The performance audit by the state Auditors of Public Accounts, released Wednesday, was the first time such an audit was conducted on the Protective Services for the Elderly program run through the state Department of Social Services, along with portions of other agencies designed to protect the elderly.

It reported a range of shortcomings in the program, including delayed investigations, inconsistent communication, a lack of clear standards for reporting complaints of elder abuse and inadequate background checks of homemaker-companions, an oversight that the report said could pose harm to elderly residents.

The auditors issued 47 recommendations for how to improve the state’s investigations of elderly abuse, calling the current system rife with communication problems between agencies and confusing for anyone who wants to file a complaint.

Other agencies included in the report were the Department of Consumer Protection, which oversees homemaker-companion agencies; the Department of Public Health’s Facilities and Licensing Section (FLIS); and the Long Term Care Ombudsman’s office, each of which have some responsibilities for making sure that elderly abuse complaints — whether they are financial crimes, neglect or care issues — are properly investigated.
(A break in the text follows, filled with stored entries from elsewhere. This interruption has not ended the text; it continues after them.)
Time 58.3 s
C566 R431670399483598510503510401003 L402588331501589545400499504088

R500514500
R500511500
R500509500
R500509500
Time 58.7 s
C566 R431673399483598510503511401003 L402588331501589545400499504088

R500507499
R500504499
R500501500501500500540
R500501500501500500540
A lack of volunteers to meet with elderly clients was identified as a key issue.

Long Term Care Ombudsman Mairead Painter said she is having difficulties finding volunteers to help monitor long-term care facilities, partly because of the pandemic. Long-term care facilities were hit hard by the coronavirus, with more than 3,500 deaths, and even though vaccination rates in those facilities are high, it’s still not easy to get people who want to go into them, she said.

“Right now I have about five people that are willing to go into facilities and meet with residents and staff and be our eyes and ears, and we used to have well over 100 volunteers years ago,” Painter said. “That’s now falling onto the regional long term care ombudsmen who can only do quarterly visits.”
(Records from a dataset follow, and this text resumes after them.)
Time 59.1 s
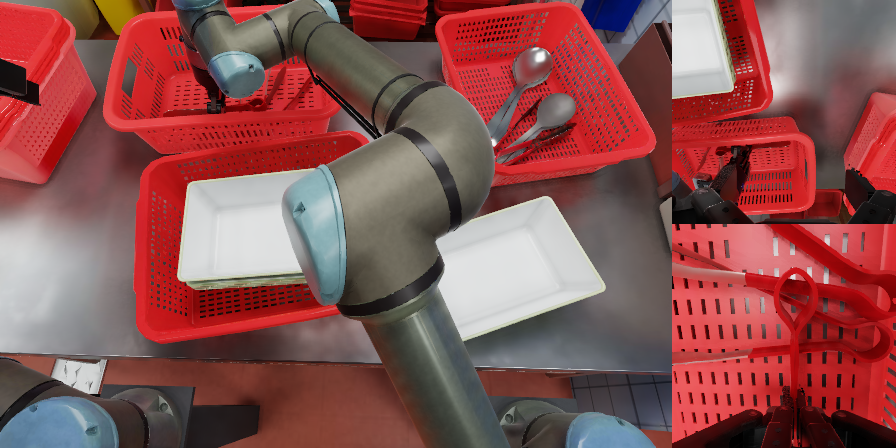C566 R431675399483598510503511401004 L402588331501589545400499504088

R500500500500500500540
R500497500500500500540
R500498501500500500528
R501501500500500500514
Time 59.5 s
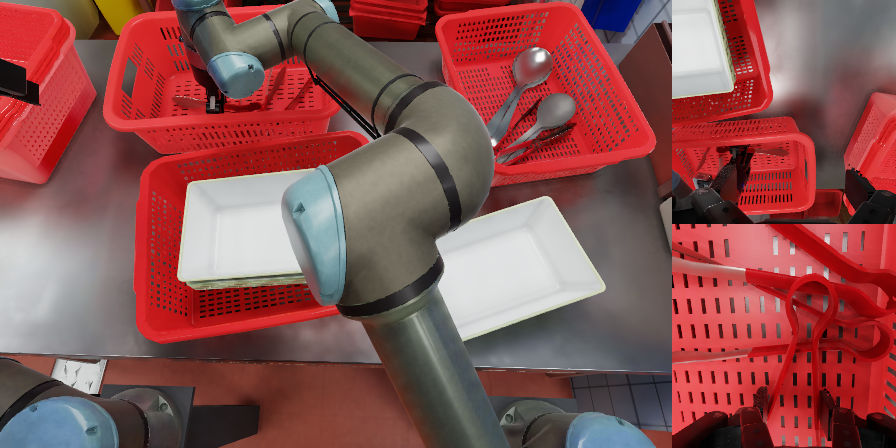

“There seems to be a lot of ways to improve the system, but better communication all around would be a place to start,” state auditor John Geragosian said Thursday.

Among the audit’s findings were:

  • The state doesn’t do criminal background checks on homemaker-companions, instead leaving it up to each agency to do so. “The Department of Consumer Protection (DCP), the agency where all homemaker-companion agencies must register, recently testified that there is no consistency in how these agencies choose to conduct these background checks, and DCP receives consumer complaints as a result of the inadequate background checks,” the report states.
  • The long-term care ombudsman program is woefully short on volunteer resident advocates whom they rely upon to conduct visits to long-term care facilities. While there used to be enough to have one volunteer per nursing home, now there is roughly a half dozen total.
  • The Department of Public Health Facility Licensing and Investigations Section does not begin investigating many of the less critical complaints it receives within the required 45 days, and it inconsistently contacts the Department of Aging and Disability Services Long-Term Care Ombudsman Program when investigating nursing home complaints.
  • Mandated reporters of elder maltreatment are not required to complete related training, and the state does not widely publicize the availability of training that is available on its website. Consequently, many mandated reporters of elder maltreatment may be unaware of their reporting requirements.

As the state’s population ages, the potential for elder abuse grows. According to the Connecticut Coalition of Elder Justice, approximately 1 in 10 adults age 60 or older are abused, neglected, exploited or abandoned each year.

Painter said the audit shows that the state’s agencies need to communicate better. In their responses to the auditors’ recommendations, all of the agencies involved promised to work together to improve the system.

For example, previously DPH did not inform Painter’s office when it had received a complaint against a nursing home and was investigating it, which the agency said will now change.

“It [notification] wasn’t happening all of the time,” Painter said.